All I can tell you about it is that it is the first feature ever shot in Hereford (contrary to popular belief, Mean Streets wasn't and nor was The Matrix), and that it concerns a local lad called Joe who, let me quote from the press release, "is chosen to become the new face of Death and is transformed into the scythe-wielding Soul Searcher, dispensing supernatural justice in the afterlife. But somewhere in town evil is on the prowl so Joe must stop the villainous Dante before chaos erupts. Come and see Hereford as you've never seen it before - as the ultimate battleground between Good and Evil!".

I'm not sure about that last bit, having once seen a clergyman remonstrating with a traffic warden outside the library in Broad Street, but it must certainly have been a novelty watching supernatural justice being dispensed in the Bulmer's cider factory, which is where a chunk of Soul Searcher was filmed. I do hope I'll get an opportunity to see it.

David Gillam, the festival director, assures me that it's a hugely accomplished piece of film-making, especially considering the minuscule £25,000 budget.

Gillam it was who founded Borderlines two years ago, consumed by a desire to bring a wider range of films to the sticks.

It has become Britain's biggest rural film festival, this year screening 60 films from 15 countries at venues all over a chunk of countryside which, from north to south, is equivalent to the distance between London and Oxford, yet is ordinarily served by just three cinemas.

Moreover, as Gillam said to me last week, splendid events though the London and Edinburgh film festivals are, it's rather more of a challenge to get leading film-makers such as Stephen Frears, last Saturday's headline act, to the Courtyard Theatre, Hereford. To say nothing of Clifford Village Hall, where actress Shabana Akhtar Bakhsh gave a talk about her experiences of working with Ken Loach in his recent film Ae Fond Kiss.

I think it's safe to say that village halls in Herefordshire do not have much of a track record in hosting talks about Ken Loach by actresses of Asian or indeed any origin, so for that alone, but much else besides, Gillam and his team deserve immense credit.

The Borderlines Film Festival, I should add, continues until 31 March; call 0870 1122330 for details.
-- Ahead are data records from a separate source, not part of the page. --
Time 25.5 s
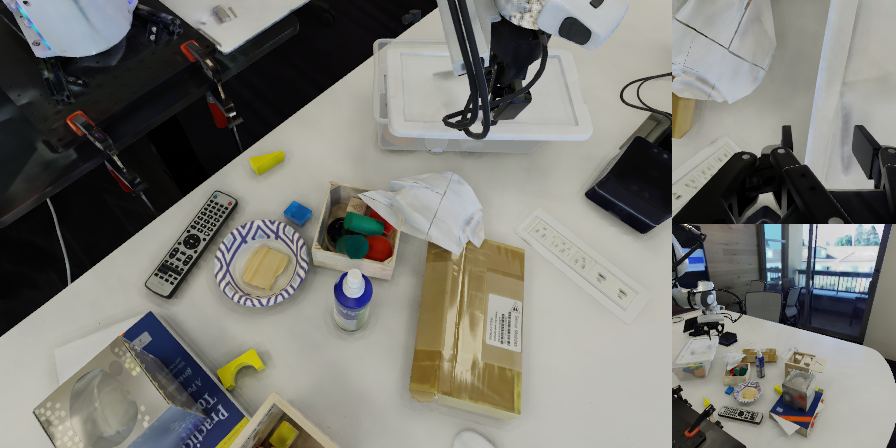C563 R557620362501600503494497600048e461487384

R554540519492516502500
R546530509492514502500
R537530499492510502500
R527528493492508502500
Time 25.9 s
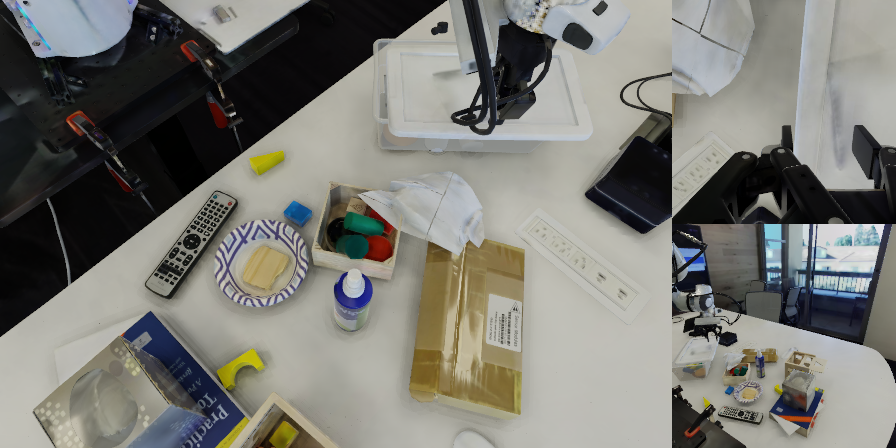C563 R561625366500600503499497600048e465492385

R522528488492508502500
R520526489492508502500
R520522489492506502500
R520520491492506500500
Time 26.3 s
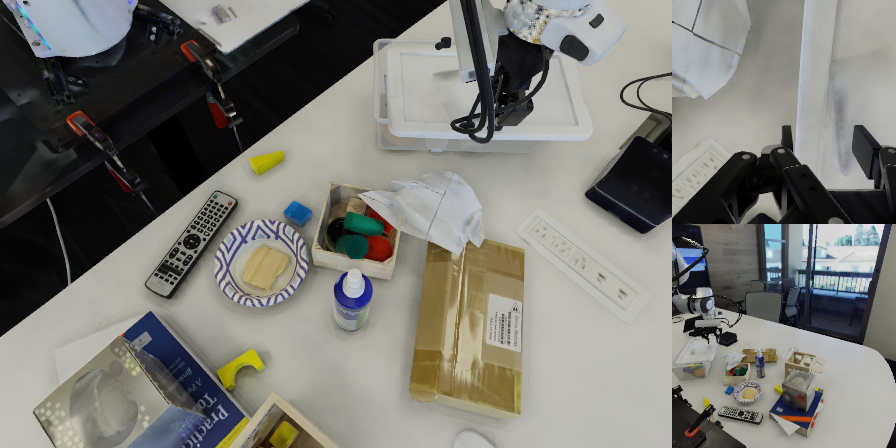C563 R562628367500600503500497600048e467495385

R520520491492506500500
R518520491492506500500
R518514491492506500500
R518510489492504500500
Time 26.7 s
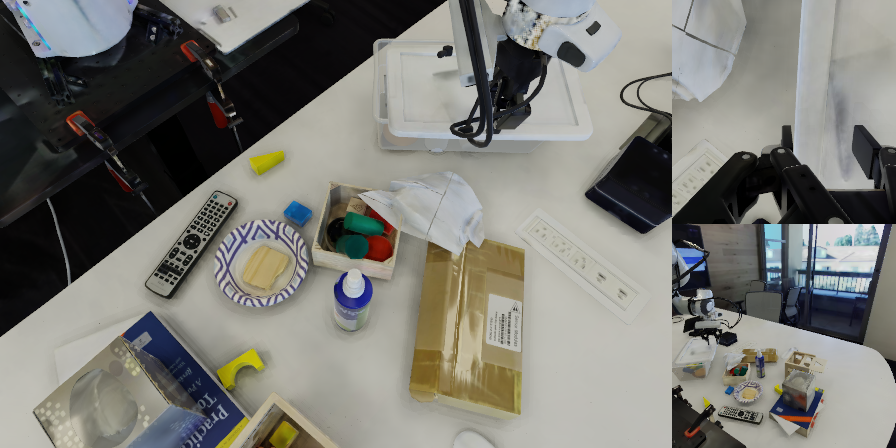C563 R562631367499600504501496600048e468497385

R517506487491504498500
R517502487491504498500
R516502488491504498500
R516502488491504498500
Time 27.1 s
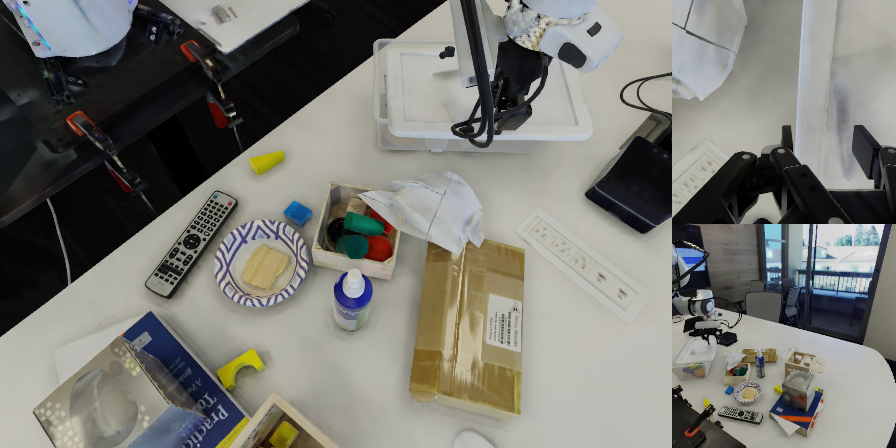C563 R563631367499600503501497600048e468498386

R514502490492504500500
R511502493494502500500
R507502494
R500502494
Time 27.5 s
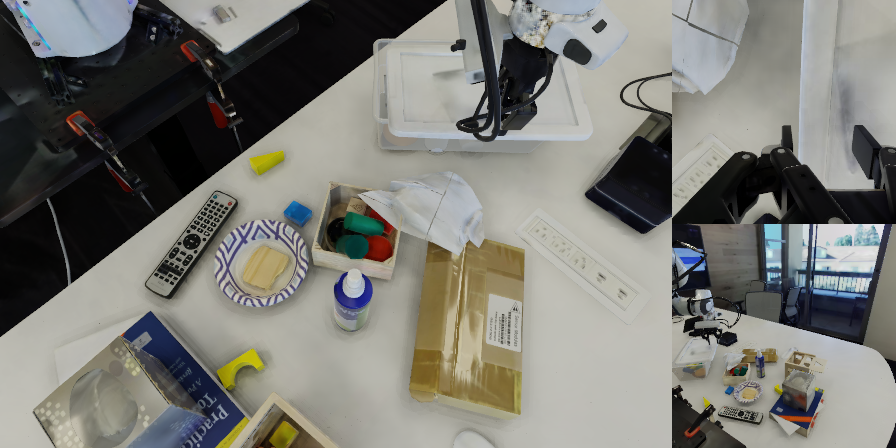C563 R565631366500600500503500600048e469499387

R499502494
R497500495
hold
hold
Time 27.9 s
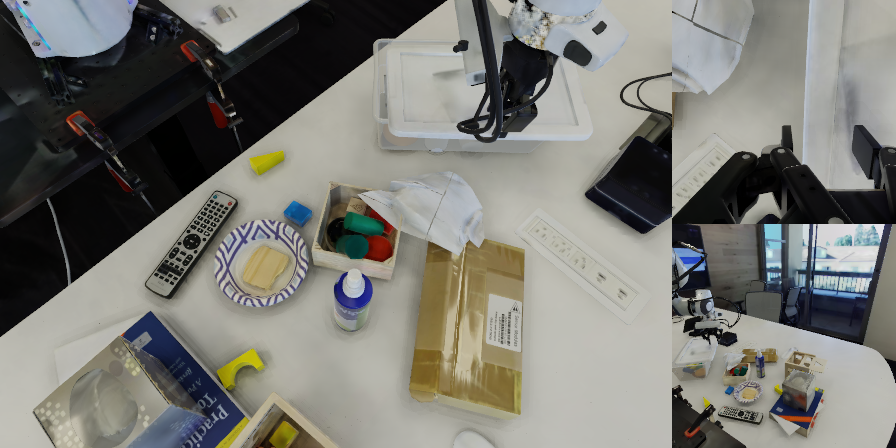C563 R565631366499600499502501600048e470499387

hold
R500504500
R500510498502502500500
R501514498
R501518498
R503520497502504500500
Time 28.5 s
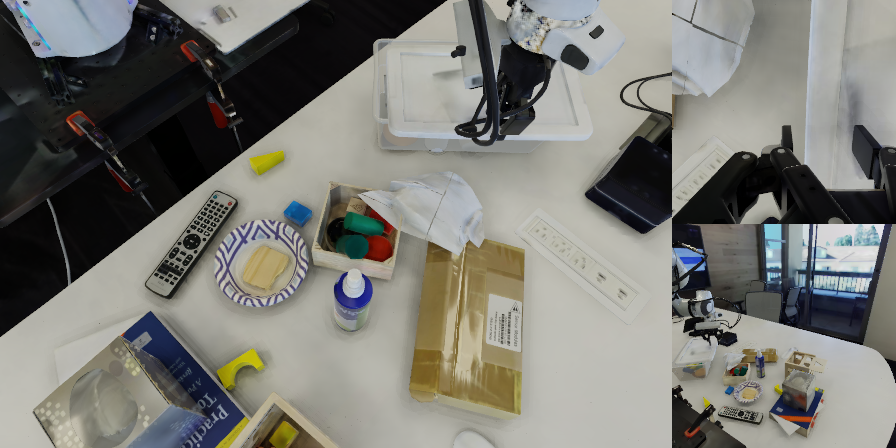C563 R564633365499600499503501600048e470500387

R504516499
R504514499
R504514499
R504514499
* Last Tuesday evening, I drove home along the dark country lanes reflecting that lobster's blood is blue, that you can't play polo left-handed, that koala bears don't drink, and that Shelley from Coronation Street was in the St Winifred's School Choir which had a hit in 1980 with There's No-one Quite Like Grandma.

This was less to do with the fact that I was losing my marbles than that I was returning from the monthly quiz evening at The Boot, in Orleton, a sizeable village for these parts, near Herefordshire's border with Shropshire. The quiz night at The Boot has become something of a ritual for me, but because I have to drive 11 miles to get there, I rarely arrive before the thing starts at eight, and have to leave as soon as it ends, around 11, if I'm to get a reasonable amount of sleep before the next school day beep-beep-beeps into action at 6.40am.

Consequently, although my five fellow quiz-team members are men I like very much, our huddled conversation never gets much beyond: "So which one of Henry VIII's wives was it who had six fingers on both hands?" Which, as they are all men who lead interesting lives and hold interesting opinions, is frustrating. Especially when we get it wrong.

Mind you, I really don't know why James wrote Anne of bloody Cleves. I'm sure he heard me saying Anne Boleyn.